If you develop OWL ontologies the way they intended to be developed, you will end up with proliferation of classes, both named and unnamed (anonymous). This is because OWL ontologies are based on the set theory and on reasoning about sets. To precisely and correctly specify the intended meaning, you will need to use intersections and other set operations, think about whether you class is equivalent of a restriction or a subclass of a restriction and so on. Few data modelers are accustomed to doing this. Even fewer people who would need to understand these models are accustomed to such approach to modeling.

OWL reasoning is primarily about classification e.g., given information about a resource we can infer what class or set it belongs to. And/or given information about a class as a set of resources, we can infer what other class it is a subclass of or is an equivalent class or disjoint class of. This strength does not really align well with the common needs of data processing.

OWL is very expressive, but it is often quite cumbersome to create relatively simple definitions in it. Further, there is still no way in it to make definitions that are very commonly needed. For example, you can’t say that:

  • person’s full name must equal a concatenation of their first and last names
  • duration is the difference between the end and start dates
  • start date can’t be greater than the end date

Anything that involves some operations can’t be stated. This means that key parts of what one would commonly want to express in a model can only be written in either application code or a rules language proprietary to a given RDF tool.

OWL is not extensible, it is a closed language. You can’t declaratively extend its meaning to support your use cases. You can’t declaratively limit it either. If, for example, you built your ontology targeting OWL-QL, there is no standard way to say this.

In Conclusion

I could continue this blog some more. For example, I believe that defining XML serialization of OWL was a mistake that, again, created confusion. Confusion and lack of clear messages always impacts adoption. Distancing OWL from RDF was not a good decision. And so on. But if I did so, this would not be a blog, but a book or, at minimum, a white paper.

Ultimately, I came to a conclusion that if I had to explain the core basics of OWL to people again and again and constantly figure out how to work around its issues, the problem was not with me nor was it with them, the problem was with OWL. 

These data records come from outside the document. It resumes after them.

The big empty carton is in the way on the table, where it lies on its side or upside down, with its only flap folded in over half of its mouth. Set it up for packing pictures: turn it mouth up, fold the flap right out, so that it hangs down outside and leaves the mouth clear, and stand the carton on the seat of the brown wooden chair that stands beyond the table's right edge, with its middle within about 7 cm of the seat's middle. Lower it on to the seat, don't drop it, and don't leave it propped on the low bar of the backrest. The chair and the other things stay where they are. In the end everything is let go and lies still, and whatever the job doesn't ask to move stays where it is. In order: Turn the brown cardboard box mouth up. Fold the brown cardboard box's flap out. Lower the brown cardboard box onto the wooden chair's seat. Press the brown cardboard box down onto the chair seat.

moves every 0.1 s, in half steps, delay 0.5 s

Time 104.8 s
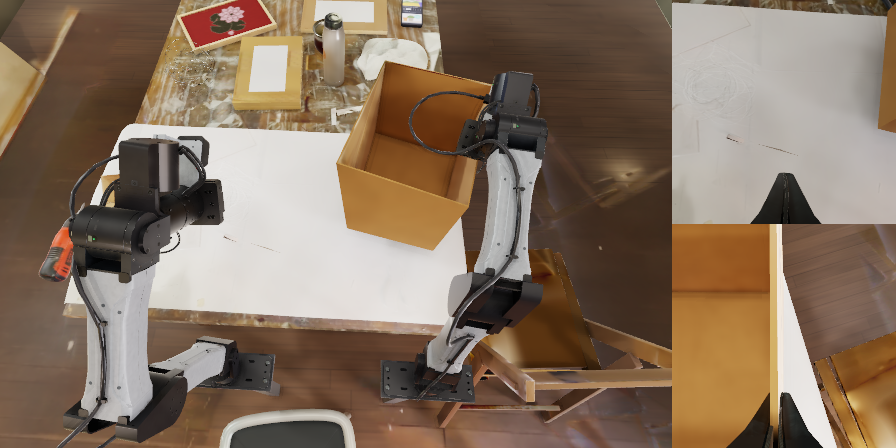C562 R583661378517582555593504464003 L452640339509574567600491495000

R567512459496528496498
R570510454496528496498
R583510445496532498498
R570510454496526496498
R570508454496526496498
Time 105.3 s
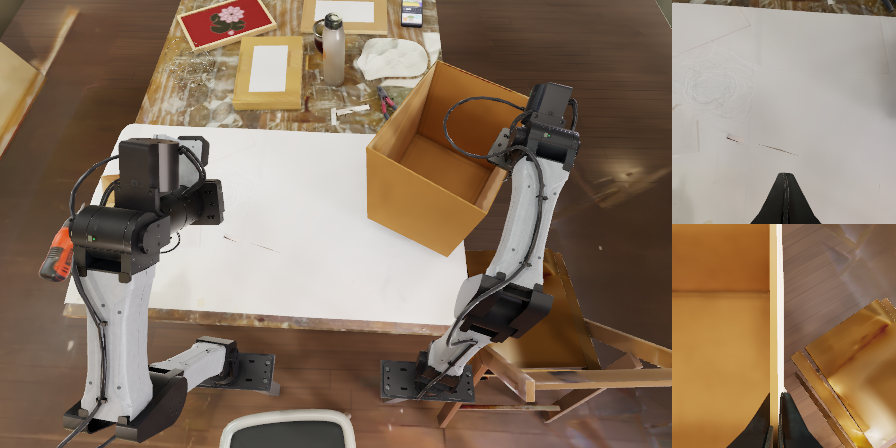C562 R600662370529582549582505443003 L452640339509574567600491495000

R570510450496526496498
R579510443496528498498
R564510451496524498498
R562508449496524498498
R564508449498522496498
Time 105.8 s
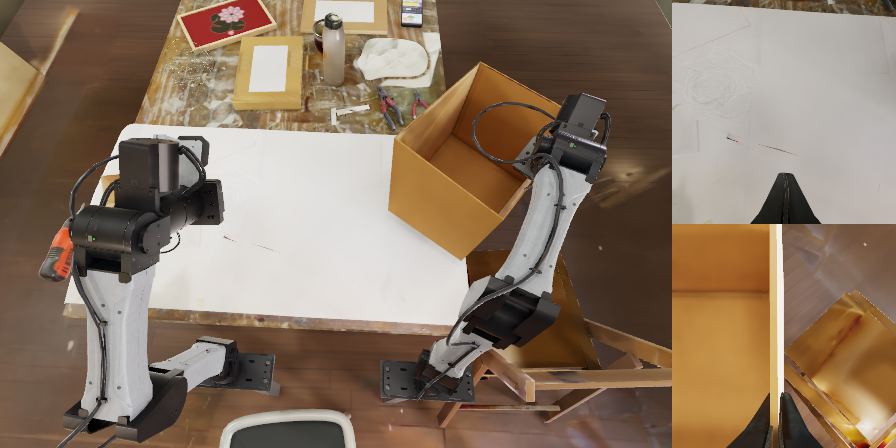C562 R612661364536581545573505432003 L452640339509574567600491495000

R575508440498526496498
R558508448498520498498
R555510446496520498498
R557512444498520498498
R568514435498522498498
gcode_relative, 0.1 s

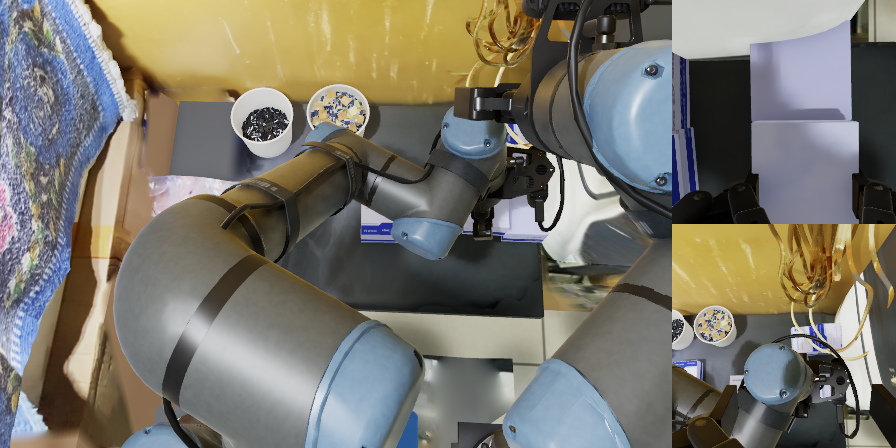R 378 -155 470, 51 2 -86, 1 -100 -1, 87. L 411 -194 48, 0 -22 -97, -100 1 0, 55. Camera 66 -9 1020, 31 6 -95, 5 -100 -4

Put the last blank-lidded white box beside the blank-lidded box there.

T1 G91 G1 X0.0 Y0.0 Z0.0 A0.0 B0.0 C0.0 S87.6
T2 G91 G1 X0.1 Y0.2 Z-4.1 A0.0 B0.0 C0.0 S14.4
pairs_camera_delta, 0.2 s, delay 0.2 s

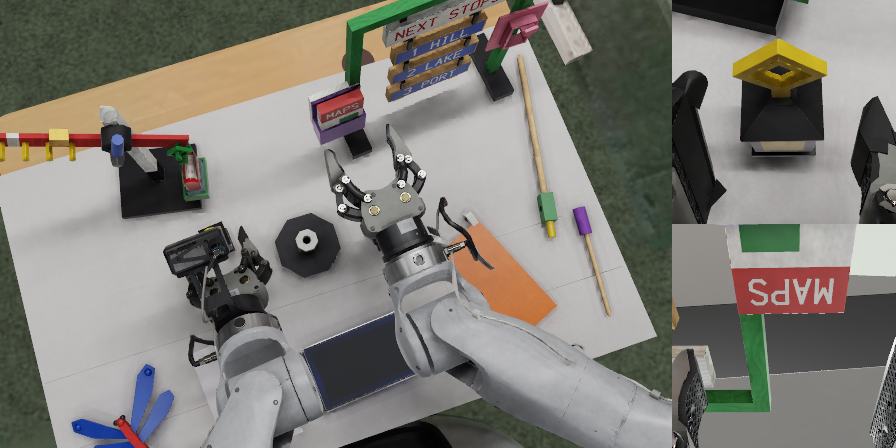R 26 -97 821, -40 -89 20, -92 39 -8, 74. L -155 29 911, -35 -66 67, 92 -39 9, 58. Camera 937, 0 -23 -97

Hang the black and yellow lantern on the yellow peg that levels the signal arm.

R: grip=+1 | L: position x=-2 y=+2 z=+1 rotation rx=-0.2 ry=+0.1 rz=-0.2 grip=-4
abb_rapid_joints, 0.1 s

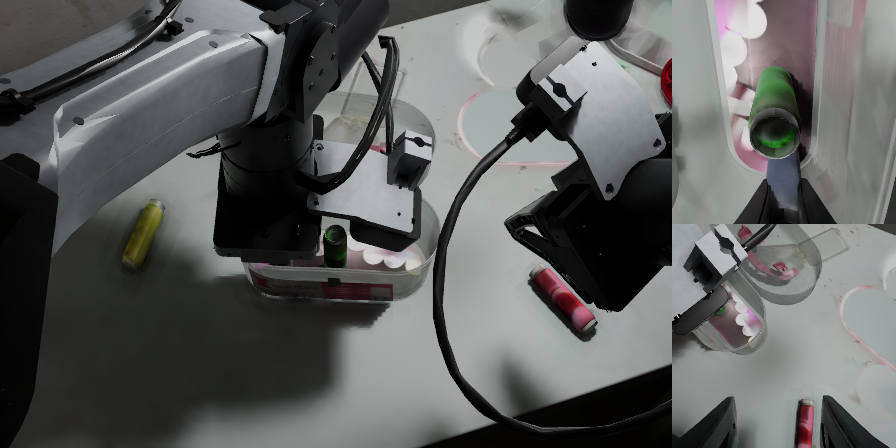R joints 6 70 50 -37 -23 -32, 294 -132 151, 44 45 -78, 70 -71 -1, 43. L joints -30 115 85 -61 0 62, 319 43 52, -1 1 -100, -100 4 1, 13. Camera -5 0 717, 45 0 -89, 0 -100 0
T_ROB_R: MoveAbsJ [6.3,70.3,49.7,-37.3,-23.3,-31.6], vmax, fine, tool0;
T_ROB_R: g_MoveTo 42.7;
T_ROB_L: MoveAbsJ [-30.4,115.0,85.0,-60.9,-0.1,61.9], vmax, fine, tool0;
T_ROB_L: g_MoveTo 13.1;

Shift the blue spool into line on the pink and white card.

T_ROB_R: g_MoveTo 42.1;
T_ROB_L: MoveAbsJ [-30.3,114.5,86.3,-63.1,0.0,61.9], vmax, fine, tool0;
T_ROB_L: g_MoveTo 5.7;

Too often, OWL proponents are motivated by wanting to keep their guru status. Complexity is a plus if this is your motivation. My own interest in OWL had a different motivation. It always included a vision of having flexible data and flexible and rich way of defining data, that could become broadly adopted. As stated in the beginning of this blog, in my opinion, OWL failed the criteria necessary for broad adoption.  In my next blog, I will talk about SHACL and why I believe it is a better modeling language than OWL.